Maryk is not “a database” in the SQL sense and not only a serializer. It is a data model plus request protocol plus storage abstraction. The model is the contract. Stores execute the same typed requests against different engines.

  • You want one Kotlin model shared by server, client, tooling, tests, and storage.
  • You need efficient sync, historic reads, or live update streams.
  • You want compact serialization without maintaining separate .proto files.
  • Your access patterns can be expressed as keys, indexes, filters, scans, and reference graphs.
  • You prefer local-first or embedded storage, but want a path to server-side distributed storage.
  • You need tools that can inspect, edit, export, and import the same typed records.
  • Your main workload is ad-hoc relational joins across many unrelated tables.
  • Your primary use case is analytical OLAP over huge fact tables.
  • You need full-text search as a core query path.
  • Your schema changes are unplanned and dynamic per tenant.
  • Your team does not want Kotlin models to be the source of truth.

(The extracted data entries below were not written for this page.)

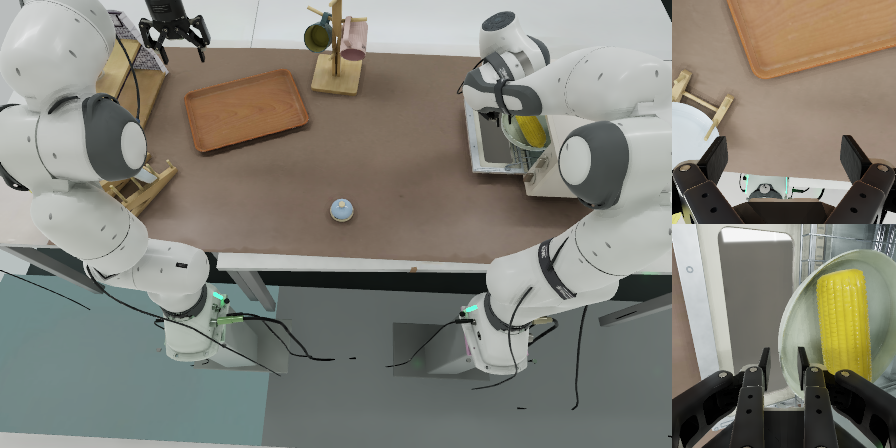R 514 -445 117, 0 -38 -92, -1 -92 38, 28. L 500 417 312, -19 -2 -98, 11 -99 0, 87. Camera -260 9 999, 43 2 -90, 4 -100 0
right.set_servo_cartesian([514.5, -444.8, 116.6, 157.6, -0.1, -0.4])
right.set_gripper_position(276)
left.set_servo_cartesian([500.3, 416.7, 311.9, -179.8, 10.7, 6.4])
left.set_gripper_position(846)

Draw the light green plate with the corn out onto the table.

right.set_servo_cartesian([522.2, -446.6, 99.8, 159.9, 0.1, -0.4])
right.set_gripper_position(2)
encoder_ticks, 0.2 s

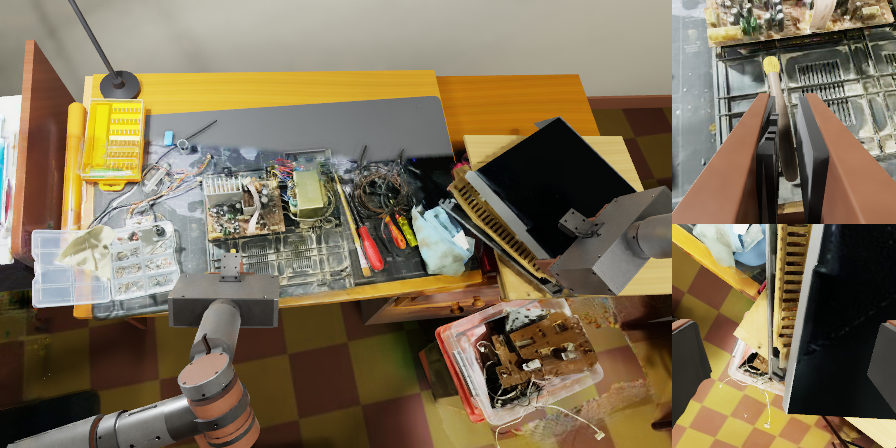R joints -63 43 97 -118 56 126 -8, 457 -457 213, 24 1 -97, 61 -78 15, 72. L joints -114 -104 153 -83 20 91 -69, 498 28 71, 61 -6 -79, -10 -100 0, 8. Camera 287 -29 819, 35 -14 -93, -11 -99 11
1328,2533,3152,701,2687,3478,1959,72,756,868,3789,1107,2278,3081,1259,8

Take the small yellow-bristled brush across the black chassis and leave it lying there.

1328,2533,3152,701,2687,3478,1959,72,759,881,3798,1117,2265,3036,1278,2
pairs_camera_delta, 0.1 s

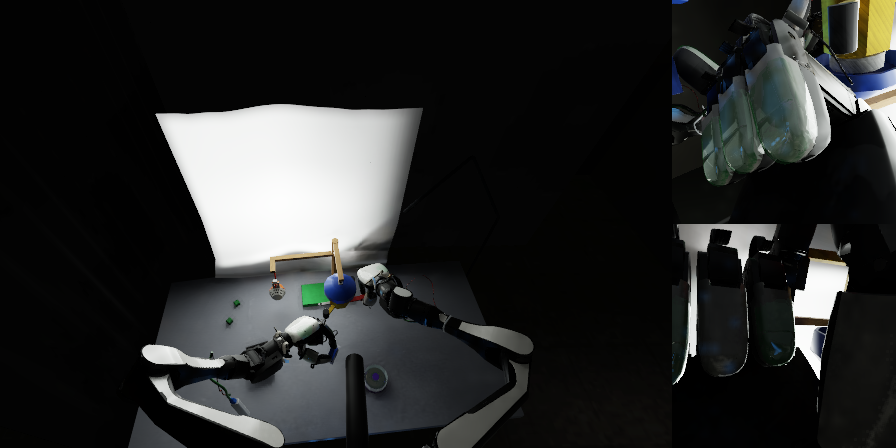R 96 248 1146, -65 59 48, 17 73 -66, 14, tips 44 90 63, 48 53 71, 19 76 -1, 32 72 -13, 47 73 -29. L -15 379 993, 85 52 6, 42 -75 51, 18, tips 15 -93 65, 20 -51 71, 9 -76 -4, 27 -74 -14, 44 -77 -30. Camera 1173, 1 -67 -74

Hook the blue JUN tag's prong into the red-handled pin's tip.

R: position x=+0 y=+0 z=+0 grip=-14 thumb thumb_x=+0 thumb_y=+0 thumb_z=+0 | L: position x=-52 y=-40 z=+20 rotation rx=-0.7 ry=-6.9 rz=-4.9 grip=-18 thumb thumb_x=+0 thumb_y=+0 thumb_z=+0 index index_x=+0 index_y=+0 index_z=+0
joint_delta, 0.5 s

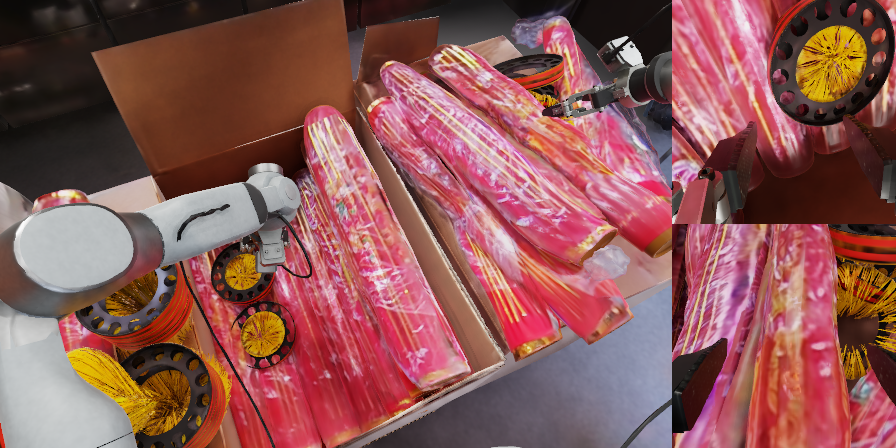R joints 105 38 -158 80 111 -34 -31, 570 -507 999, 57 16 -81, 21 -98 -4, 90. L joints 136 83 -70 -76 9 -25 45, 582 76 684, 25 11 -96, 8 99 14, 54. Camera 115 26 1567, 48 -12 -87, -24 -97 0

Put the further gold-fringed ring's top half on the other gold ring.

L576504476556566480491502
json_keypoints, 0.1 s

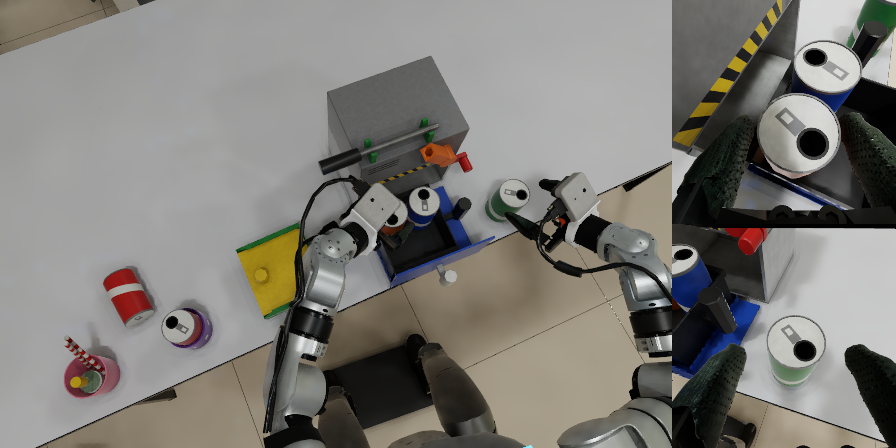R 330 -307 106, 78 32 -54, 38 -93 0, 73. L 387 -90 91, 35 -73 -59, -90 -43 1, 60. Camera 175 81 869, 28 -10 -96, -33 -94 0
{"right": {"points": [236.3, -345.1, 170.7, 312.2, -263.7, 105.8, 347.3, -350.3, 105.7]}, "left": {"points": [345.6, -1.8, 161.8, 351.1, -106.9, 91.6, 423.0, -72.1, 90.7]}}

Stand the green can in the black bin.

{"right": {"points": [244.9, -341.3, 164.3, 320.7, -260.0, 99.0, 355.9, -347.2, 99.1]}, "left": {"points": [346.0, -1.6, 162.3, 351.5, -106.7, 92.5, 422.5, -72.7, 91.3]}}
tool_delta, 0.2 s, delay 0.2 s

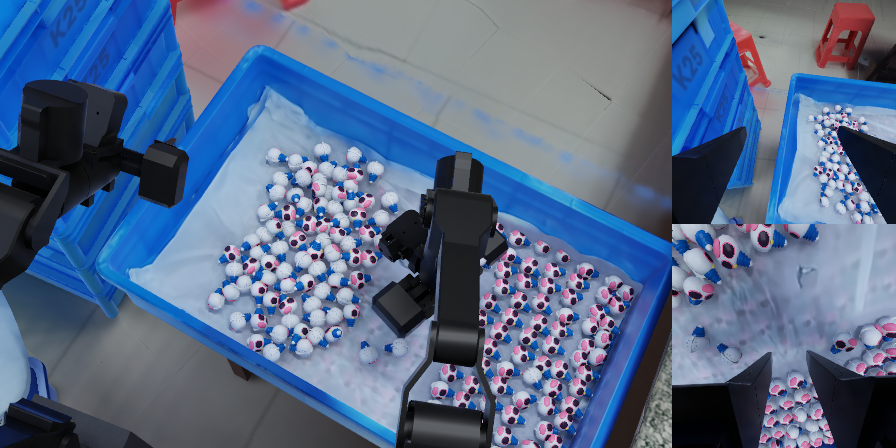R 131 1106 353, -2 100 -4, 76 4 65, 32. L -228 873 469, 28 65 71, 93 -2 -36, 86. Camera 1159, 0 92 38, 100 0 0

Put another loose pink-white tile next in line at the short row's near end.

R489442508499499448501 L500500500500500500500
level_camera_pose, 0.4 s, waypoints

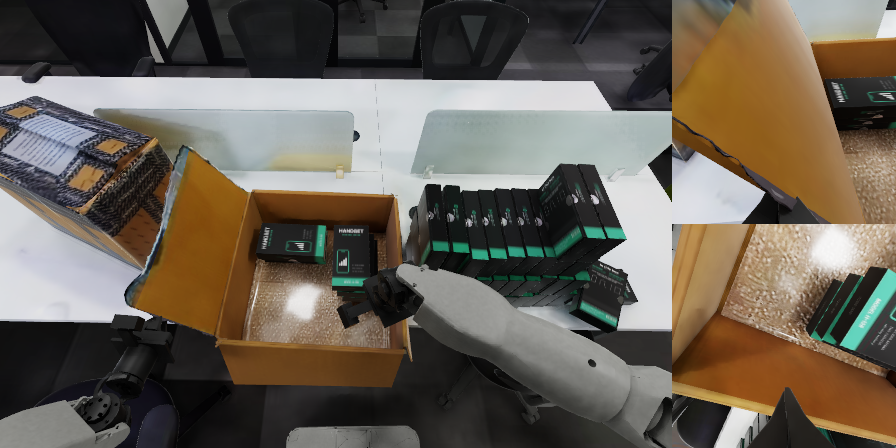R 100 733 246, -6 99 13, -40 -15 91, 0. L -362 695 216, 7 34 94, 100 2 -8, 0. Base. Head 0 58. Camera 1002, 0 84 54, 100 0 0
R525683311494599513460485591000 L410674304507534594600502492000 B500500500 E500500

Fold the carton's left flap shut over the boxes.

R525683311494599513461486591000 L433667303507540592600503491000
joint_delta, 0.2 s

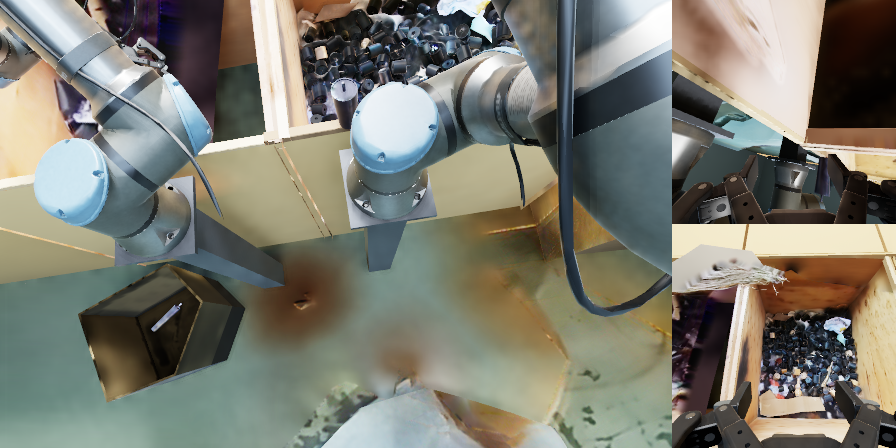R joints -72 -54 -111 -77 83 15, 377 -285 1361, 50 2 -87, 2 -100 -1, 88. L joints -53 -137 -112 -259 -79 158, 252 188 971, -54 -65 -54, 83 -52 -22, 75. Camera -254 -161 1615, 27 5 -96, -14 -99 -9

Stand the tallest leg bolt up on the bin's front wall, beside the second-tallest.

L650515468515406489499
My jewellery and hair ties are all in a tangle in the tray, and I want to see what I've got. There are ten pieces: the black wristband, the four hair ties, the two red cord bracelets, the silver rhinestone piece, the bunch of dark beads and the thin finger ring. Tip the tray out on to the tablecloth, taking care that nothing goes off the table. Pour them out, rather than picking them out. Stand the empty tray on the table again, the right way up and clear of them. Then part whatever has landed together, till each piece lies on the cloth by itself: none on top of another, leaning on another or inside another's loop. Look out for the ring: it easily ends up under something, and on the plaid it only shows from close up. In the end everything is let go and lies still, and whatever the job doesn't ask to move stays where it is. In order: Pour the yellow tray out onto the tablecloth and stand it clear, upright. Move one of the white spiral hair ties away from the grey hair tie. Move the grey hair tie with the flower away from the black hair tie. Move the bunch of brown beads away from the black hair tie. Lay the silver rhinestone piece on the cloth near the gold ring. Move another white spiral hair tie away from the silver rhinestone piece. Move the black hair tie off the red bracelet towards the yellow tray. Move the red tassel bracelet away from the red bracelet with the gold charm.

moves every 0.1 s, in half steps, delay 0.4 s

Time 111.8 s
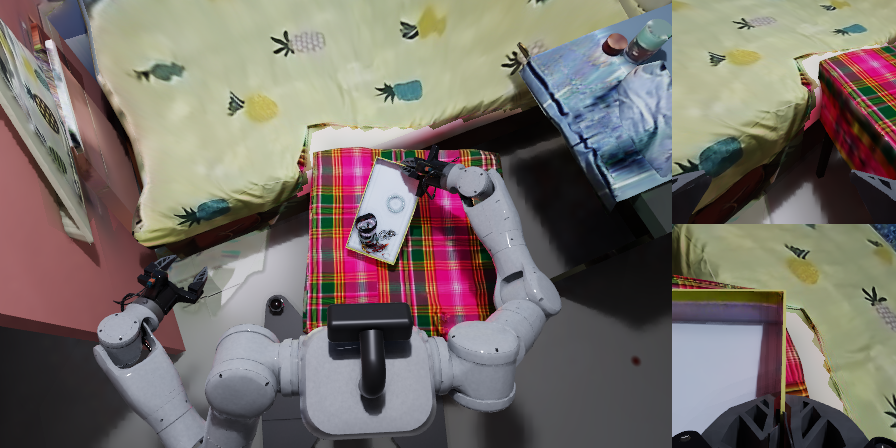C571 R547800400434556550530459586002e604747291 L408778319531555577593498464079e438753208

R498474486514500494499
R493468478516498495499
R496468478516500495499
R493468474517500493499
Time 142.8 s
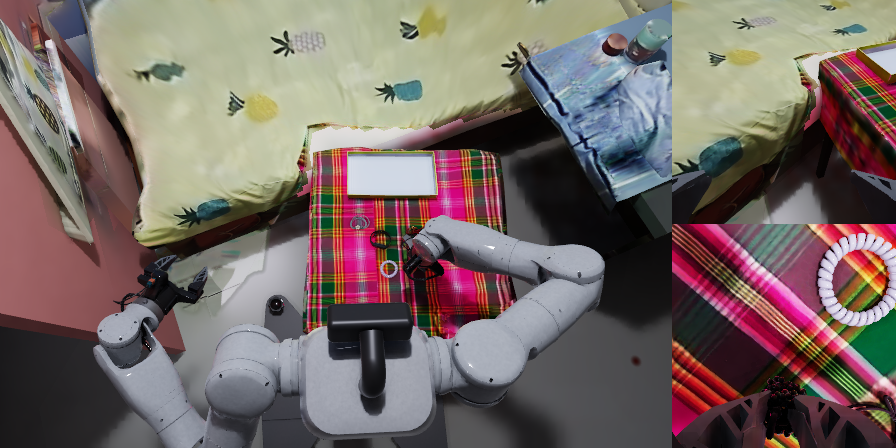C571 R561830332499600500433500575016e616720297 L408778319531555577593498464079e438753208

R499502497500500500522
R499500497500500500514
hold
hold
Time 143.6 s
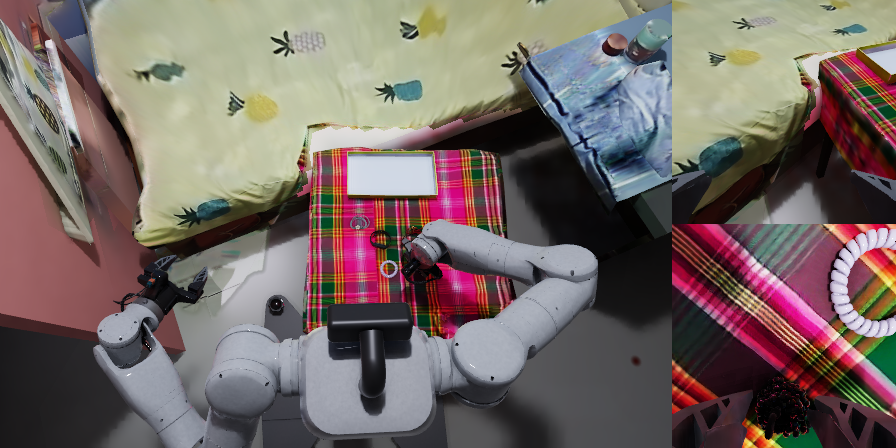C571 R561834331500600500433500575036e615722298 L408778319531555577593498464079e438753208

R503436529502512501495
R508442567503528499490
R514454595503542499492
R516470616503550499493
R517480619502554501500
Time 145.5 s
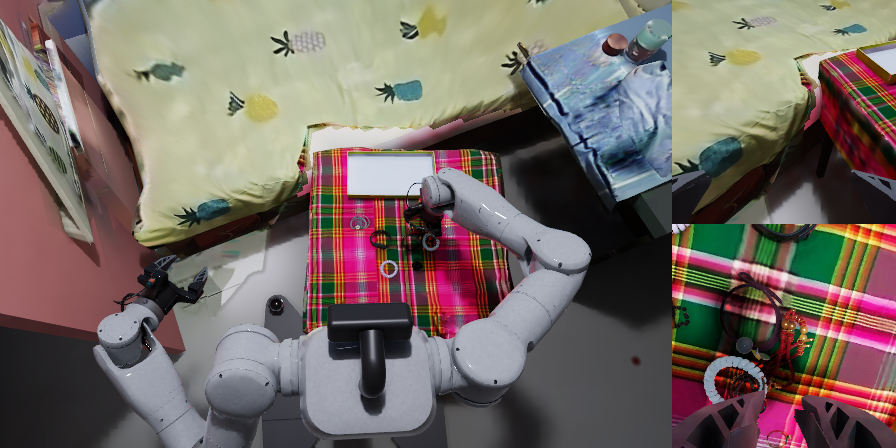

Maryk can still participate in those systems, but pair it with the right tool: SQL/OLAP/search for those query classes, Maryk for typed operational data, sync, and storage.

AlternativeMaryk difference
SQL ORMMaryk models are storage/transport/query contracts. Querying is key/index/scan oriented, not join oriented.
Kotlin serializationMaryk adds property indexes, validation, typed references, requests, stores, and version-aware history.
Protocol BuffersMaryk avoids separate .proto files and derives JSON/YAML/ProtoBuf from the Kotlin model.
Document storesMaryk keeps strong property definitions, stable indexes, typed queries, and schema compatibility checks.
Local key-value storesMaryk adds model-aware encoding, indexes, history, update streams, and tooling.
Firebase/Firestore-style systemsMaryk is Kotlin-first and store-pluggable; you own the storage engine and request protocol.

Maryk rewards explicit data design. Pick stable property indexes, choose keys for your dominant access path, add indexes for secondary scans, and use reference graphs to fetch only needed fields.

That extra upfront structure pays back when the same model has to run on multiple platforms, serialize consistently, migrate safely, and sync efficiently.